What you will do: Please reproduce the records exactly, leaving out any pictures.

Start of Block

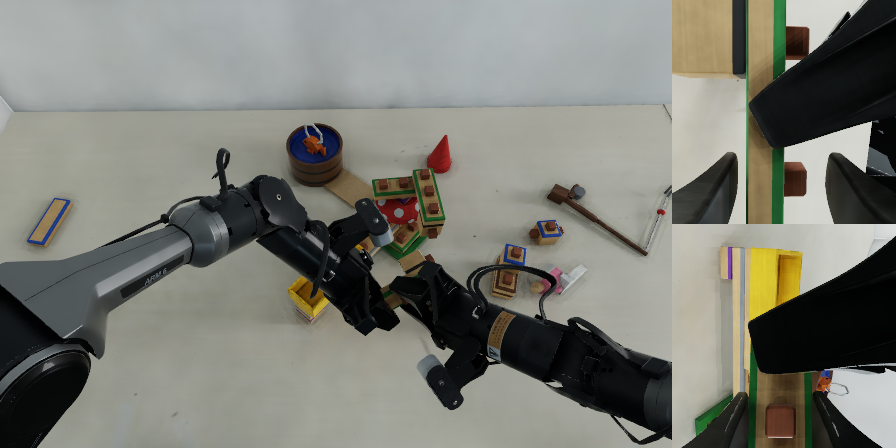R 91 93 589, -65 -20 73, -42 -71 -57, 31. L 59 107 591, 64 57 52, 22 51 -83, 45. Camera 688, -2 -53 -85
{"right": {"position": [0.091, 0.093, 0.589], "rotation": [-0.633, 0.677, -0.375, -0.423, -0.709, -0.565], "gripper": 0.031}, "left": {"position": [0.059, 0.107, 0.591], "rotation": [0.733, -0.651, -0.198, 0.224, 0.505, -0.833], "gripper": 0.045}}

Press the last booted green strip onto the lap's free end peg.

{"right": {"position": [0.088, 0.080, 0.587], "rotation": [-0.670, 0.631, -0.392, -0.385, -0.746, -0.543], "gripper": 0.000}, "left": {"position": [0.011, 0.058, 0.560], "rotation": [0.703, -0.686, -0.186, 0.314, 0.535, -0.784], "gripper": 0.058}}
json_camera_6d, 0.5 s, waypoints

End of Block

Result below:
R 91 93 589, -65 -20 73, -42 -71 -57, 31. L 59 107 591, 64 57 52, 22 51 -83, 45. Camera 688, -2 -53 -85
{"right": {"position": [0.091, 0.093, 0.589], "rotation": [-0.633, 0.677, -0.375, -0.423, -0.709, -0.565], "gripper": 0.031}, "left": {"position": [0.059, 0.107, 0.591], "rotation": [0.733, -0.651, -0.198, 0.224, 0.505, -0.833], "gripper": 0.045}}

Press the last booted green strip onto the lap's free end peg.

{"right": {"position": [0.088, 0.080, 0.587], "rotation": [-0.670, 0.631, -0.392, -0.385, -0.746, -0.543], "gripper": 0.000}, "left": {"position": [0.011, 0.058, 0.560], "rotation": [0.703, -0.686, -0.186, 0.314, 0.535, -0.784], "gripper": 0.058}}
json_camera_6d, 0.5 s, waypoints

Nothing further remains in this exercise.